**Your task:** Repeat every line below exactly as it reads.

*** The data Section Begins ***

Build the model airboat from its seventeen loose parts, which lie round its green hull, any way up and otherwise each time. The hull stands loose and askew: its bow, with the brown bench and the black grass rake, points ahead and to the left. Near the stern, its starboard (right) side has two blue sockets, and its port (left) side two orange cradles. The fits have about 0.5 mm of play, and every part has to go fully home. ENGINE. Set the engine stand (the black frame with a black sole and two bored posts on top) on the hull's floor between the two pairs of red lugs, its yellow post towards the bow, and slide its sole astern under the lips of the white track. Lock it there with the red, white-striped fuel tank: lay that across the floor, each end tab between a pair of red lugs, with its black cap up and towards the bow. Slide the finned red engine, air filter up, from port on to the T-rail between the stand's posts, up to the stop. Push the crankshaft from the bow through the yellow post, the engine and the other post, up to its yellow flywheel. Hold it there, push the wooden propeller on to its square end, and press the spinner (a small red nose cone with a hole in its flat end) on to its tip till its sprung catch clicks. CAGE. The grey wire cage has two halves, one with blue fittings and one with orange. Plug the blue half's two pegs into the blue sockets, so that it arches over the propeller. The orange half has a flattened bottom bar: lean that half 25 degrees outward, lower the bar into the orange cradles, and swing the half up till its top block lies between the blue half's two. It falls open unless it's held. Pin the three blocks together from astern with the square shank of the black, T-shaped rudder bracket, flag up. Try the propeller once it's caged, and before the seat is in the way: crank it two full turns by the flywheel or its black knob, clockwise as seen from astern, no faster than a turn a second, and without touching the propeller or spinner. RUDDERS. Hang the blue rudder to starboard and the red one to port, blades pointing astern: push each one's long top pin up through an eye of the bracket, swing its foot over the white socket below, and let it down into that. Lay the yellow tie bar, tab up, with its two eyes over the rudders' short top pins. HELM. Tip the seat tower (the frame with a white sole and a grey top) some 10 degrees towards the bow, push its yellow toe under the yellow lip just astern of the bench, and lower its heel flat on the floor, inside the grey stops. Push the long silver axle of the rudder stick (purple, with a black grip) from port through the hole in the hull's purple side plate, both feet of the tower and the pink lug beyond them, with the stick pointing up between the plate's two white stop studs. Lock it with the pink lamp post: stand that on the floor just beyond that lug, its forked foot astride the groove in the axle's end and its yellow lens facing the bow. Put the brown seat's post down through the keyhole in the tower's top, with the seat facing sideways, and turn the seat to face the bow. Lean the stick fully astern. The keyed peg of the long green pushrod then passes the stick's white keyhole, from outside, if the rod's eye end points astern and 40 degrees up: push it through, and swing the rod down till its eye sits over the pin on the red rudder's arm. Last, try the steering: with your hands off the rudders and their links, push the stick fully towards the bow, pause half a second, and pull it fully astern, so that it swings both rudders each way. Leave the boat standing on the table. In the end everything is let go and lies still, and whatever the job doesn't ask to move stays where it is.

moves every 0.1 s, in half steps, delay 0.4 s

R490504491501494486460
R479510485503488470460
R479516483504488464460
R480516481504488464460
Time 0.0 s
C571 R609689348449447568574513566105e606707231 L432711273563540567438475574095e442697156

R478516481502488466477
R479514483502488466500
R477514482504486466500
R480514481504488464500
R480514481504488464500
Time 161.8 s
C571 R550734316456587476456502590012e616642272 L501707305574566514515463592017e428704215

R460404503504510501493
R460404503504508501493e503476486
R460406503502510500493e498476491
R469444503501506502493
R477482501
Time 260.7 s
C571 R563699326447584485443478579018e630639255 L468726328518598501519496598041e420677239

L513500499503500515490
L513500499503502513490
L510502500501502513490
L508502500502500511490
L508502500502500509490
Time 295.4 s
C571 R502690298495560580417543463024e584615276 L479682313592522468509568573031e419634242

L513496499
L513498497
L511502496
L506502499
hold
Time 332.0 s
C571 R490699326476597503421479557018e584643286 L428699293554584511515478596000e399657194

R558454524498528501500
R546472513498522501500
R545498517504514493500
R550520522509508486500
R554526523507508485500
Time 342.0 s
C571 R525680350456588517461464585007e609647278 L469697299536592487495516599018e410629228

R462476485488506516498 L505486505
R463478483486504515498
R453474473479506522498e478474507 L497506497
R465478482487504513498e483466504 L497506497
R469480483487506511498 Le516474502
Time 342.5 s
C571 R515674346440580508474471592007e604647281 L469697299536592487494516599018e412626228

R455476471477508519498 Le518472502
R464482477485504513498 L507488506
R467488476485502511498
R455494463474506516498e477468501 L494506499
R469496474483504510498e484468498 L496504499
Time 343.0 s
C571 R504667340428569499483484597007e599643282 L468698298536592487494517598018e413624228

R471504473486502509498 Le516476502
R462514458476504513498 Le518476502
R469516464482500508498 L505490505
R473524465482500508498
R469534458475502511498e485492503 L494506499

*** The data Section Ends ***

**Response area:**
Build the model airboat from its seventeen loose parts, which lie round its green hull, any way up and otherwise each time. The hull stands loose and askew: its bow, with the brown bench and the black grass rake, points ahead and to the left. Near the stern, its starboard (right) side has two blue sockets, and its port (left) side two orange cradles. The fits have about 0.5 mm of play, and every part has to go fully home. ENGINE. Set the engine stand (the black frame with a black sole and two bored posts on top) on the hull's floor between the two pairs of red lugs, its yellow post towards the bow, and slide its sole astern under the lips of the white track. Lock it there with the red, white-striped fuel tank: lay that across the floor, each end tab between a pair of red lugs, with its black cap up and towards the bow. Slide the finned red engine, air filter up, from port on to the T-rail between the stand's posts, up to the stop. Push the crankshaft from the bow through the yellow post, the engine and the other post, up to its yellow flywheel. Hold it there, push the wooden propeller on to its square end, and press the spinner (a small red nose cone with a hole in its flat end) on to its tip till its sprung catch clicks. CAGE. The grey wire cage has two halves, one with blue fittings and one with orange. Plug the blue half's two pegs into the blue sockets, so that it arches over the propeller. The orange half has a flattened bottom bar: lean that half 25 degrees outward, lower the bar into the orange cradles, and swing the half up till its top block lies between the blue half's two. It falls open unless it's held. Pin the three blocks together from astern with the square shank of the black, T-shaped rudder bracket, flag up. Try the propeller once it's caged, and before the seat is in the way: crank it two full turns by the flywheel or its black knob, clockwise as seen from astern, no faster than a turn a second, and without touching the propeller or spinner. RUDDERS. Hang the blue rudder to starboard and the red one to port, blades pointing astern: push each one's long top pin up through an eye of the bracket, swing its foot over the white socket below, and let it down into that. Lay the yellow tie bar, tab up, with its two eyes over the rudders' short top pins. HELM. Tip the seat tower (the frame with a white sole and a grey top) some 10 degrees towards the bow, push its yellow toe under the yellow lip just astern of the bench, and lower its heel flat on the floor, inside the grey stops. Push the long silver axle of the rudder stick (purple, with a black grip) from port through the hole in the hull's purple side plate, both feet of the tower and the pink lug beyond them, with the stick pointing up between the plate's two white stop studs. Lock it with the pink lamp post: stand that on the floor just beyond that lug, its forked foot astride the groove in the axle's end and its yellow lens facing the bow. Put the brown seat's post down through the keyhole in the tower's top, with the seat facing sideways, and turn the seat to face the bow. Lean the stick fully astern. The keyed peg of the long green pushrod then passes the stick's white keyhole, from outside, if the rod's eye end points astern and 40 degrees up: push it through, and swing the rod down till its eye sits over the pin on the red rudder's arm. Last, try the steering: with your hands off the rudders and their links, push the stick fully towards the bow, pause half a second, and pull it fully astern, so that it swings both rudders each way. Leave the boat standing on the table. In the end everything is let go and lies still, and whatever the job doesn't ask to move stays where it is.

moves every 0.1 s, in half steps, delay 0.4 s

R490504491501494486460
R479510485503488470460
R479516483504488464460
R480516481504488464460
Time 0.0 s
C571 R609689348449447568574513566105e606707231 L432711273563540567438475574095e442697156

R478516481502488466477
R479514483502488466500
R477514482504486466500
R480514481504488464500
R480514481504488464500
Time 161.8 s
C571 R550734316456587476456502590012e616642272 L501707305574566514515463592017e428704215

R460404503504510501493
R460404503504508501493e503476486
R460406503502510500493e498476491
R469444503501506502493
R477482501
Time 260.7 s
C571 R563699326447584485443478579018e630639255 L468726328518598501519496598041e420677239

L513500499503500515490
L513500499503502513490
L510502500501502513490
L508502500502500511490
L508502500502500509490
Time 295.4 s
C571 R502690298495560580417543463024e584615276 L479682313592522468509568573031e419634242

L513496499
L513498497
L511502496
L506502499
hold
Time 332.0 s
C571 R490699326476597503421479557018e584643286 L428699293554584511515478596000e399657194

R558454524498528501500
R546472513498522501500
R545498517504514493500
R550520522509508486500
R554526523507508485500
Time 342.0 s
C571 R525680350456588517461464585007e609647278 L469697299536592487495516599018e410629228

R462476485488506516498 L505486505
R463478483486504515498
R453474473479506522498e478474507 L497506497
R465478482487504513498e483466504 L497506497
R469480483487506511498 Le516474502
Time 342.5 s
C571 R515674346440580508474471592007e604647281 L469697299536592487494516599018e412626228

R455476471477508519498 Le518472502
R464482477485504513498 L507488506
R467488476485502511498
R455494463474506516498e477468501 L494506499
R469496474483504510498e484468498 L496504499
Time 343.0 s
C571 R504667340428569499483484597007e599643282 L468698298536592487494517598018e413624228

R471504473486502509498 Le516476502
R462514458476504513498 Le518476502
R469516464482500508498 L505490505
R473524465482500508498
R469534458475502511498e485492503 L494506499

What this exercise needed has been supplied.